Turning back to the house, I found Elsa Ditmer on the front porch, a trembling hand over her heart.

“There was a snake in the house?” she said with palpable alarm.

“Yes.” I studied her face, which retained the fraught expression I’d noticed in the kitchen. “Is that bad luck?”

“Maybe I’m too superstitious, Mr. Holt,” she said. “But if I were you, I’d break a few more plates.”

Four

The woman is Elsa Ditmer, which only becomes clear to me once both the police and her daughter arrive within a minute of each other.

First is the police, summoned by a frantic 911 call I’d made five minutes earlier. Rather than some rookie cop, I’m sent the police chief, a woman named Tess Alcott, who seems none too pleased to be here.

She steps into the house with a scowl on her face and the cocksure gait of a movie cowboy. I suspect both are affectations. Things she needs to do to be taken seriously. I do the same when I’m on the job. In my case, though, it’s a no-nonsense demeanor and clothes that appall my mother.

“I think I already know which one of you is the intruder,” Chief Alcott says.

She doesn’t get the chance to say anything else, because that’s when Mrs. Ditmer’s daughter rushes through the still-open door. Like her mother, she’s in nightclothes. Flannel pajama bottoms and an oversize Old Navy T-shirt. Ignoring Chief Alcott and me, she heads straight to her mother, who sits in the parlor, slumped in a chair still covered by a drop cloth.

“Mama, what are you doing here?”

The old woman reaches out for me, her fingers stretched, as if that might bridge the two-foot gap between us. “Petra,” she says.

That’s when I understand who she is. Who all of them are. Elsa Ditmer, her daughter, Chief Alcott—all are characters in the Book. Only they’re not characters. They’re living, breathing people. Other than my parents, I’ve never met someone mentioned in the Book, and therefore I must remind myself of their existence in real life.

“That’s not Petra, Mama,” her daughter says. “That’s a stranger.”

Mrs. Ditmer’s face, which had contained a kind of beatific hope, suddenly collapses. Grim understanding settles over her features, darkening her eyes and making her bottom lip quiver. Seeing it hurts my heart so much that I need to turn away.

“As you can see, Mrs. Ditmer gets confused sometimes,” Chief Alcott says. “Has a tendency to wander off.”

“I was told she wasn’t well,” I say.

“She has Alzheimer’s.” This is spoken by her daughter, who’s suddenly at our side. “Sometimes she’s fine. Almost as if nothing is wrong. And at other times her mind gets cloudy. She forgets what year it is, or else wanders off. I thought she was asleep. But when I saw the chief drive by, I knew she had come here.”

“Does she do that a lot?”

“No,” she says. “Usually the gate is closed.”

“Well, it’s all over now,” Chief Alcott says. “No harm meant, and no harm done. I think it’s best if Elsa gets home and back into bed.”

Mrs. Ditmer’s daughter doesn’t move. “You’re Maggie Holt,” she says, in a way that makes it sound like an accusation.

“I am.”

When I offer my hand, she pointedly refuses to shake it.

“Hannah,” she says, even though I’d already inferred that. “We’ve met before.”

I know, only because it was in the Book. Although my father had written that Hannah was six at the time, she looks a good decade older than me. She’s got a rawboned appearance. A woman whose soft edges had been scraped away by life. The past twenty-five years must have been a bitch.

“I’m sorry about your mother,” I say.

Hannah shrugs. A gesture that seems to say, Yeah, you and me both.

“Petra’s your sister, right?”

“Was my sister,” Hannah says. “Sorry if my mom scared you. It won’t happen again.”

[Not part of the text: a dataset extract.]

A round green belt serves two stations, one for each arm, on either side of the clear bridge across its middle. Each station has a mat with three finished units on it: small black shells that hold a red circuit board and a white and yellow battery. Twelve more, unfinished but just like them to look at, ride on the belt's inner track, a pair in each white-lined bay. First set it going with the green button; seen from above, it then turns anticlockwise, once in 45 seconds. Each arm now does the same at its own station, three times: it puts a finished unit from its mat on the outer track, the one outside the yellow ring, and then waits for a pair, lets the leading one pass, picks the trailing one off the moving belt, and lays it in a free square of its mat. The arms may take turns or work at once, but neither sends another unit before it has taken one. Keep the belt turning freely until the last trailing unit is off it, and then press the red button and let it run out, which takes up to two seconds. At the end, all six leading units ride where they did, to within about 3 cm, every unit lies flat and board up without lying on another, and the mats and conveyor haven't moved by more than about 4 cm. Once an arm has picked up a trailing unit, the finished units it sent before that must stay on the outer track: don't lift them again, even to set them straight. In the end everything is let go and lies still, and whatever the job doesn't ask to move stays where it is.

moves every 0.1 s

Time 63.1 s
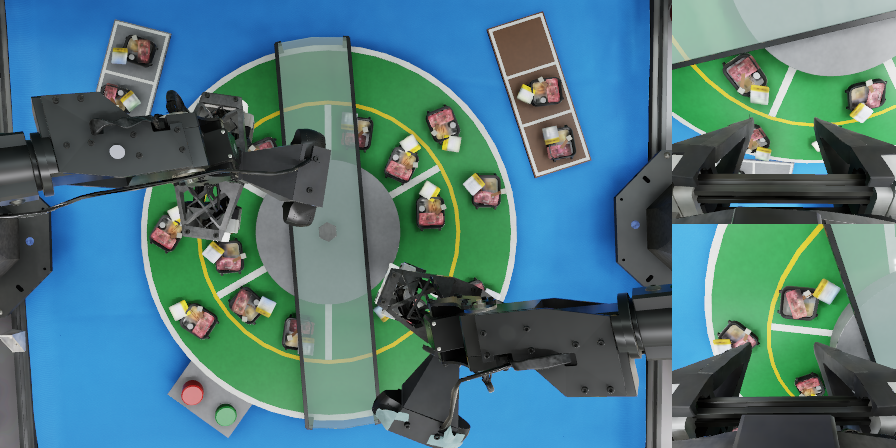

She helps her mother out of the chair and guides her carefully to the door. On their way out, Elsa Ditmer turns and gives me one last look, just in case I’ve magically turned into her other daughter. But I’m still me, a fact that’s met with another crestfallen look on Mrs. Ditmer’s face.

After they’re gone, Chief Alcott lingers in the vestibule. Above her, the moth in the light fixture has gone still. Maybe just for a moment. Maybe forever.

“Maggie Holt.” The chief shakes her head in disbelief. “I guess I shouldn’t be surprised you’re here. Not with your father’s passing and all. My condolences, by the way.”

She notices my bags, still on the vestibule floor.

“Looks like you intend to stay awhile.”

“Just long enough to fix this place up and sell it.”

“Ambitious,” Chief Alcott says. “You plan on turning it into a vacation home for some Wall Street type? Or maybe a bed-and-breakfast? Something like that?”

“I haven’t decided yet.”

She sighs. “That’s a shame. I was hoping you’d come to demolish the place. Baneberry Hall deserves to be nothing but rubble.”

The pause that follows suggests she’s expecting me to be offended. I’m not.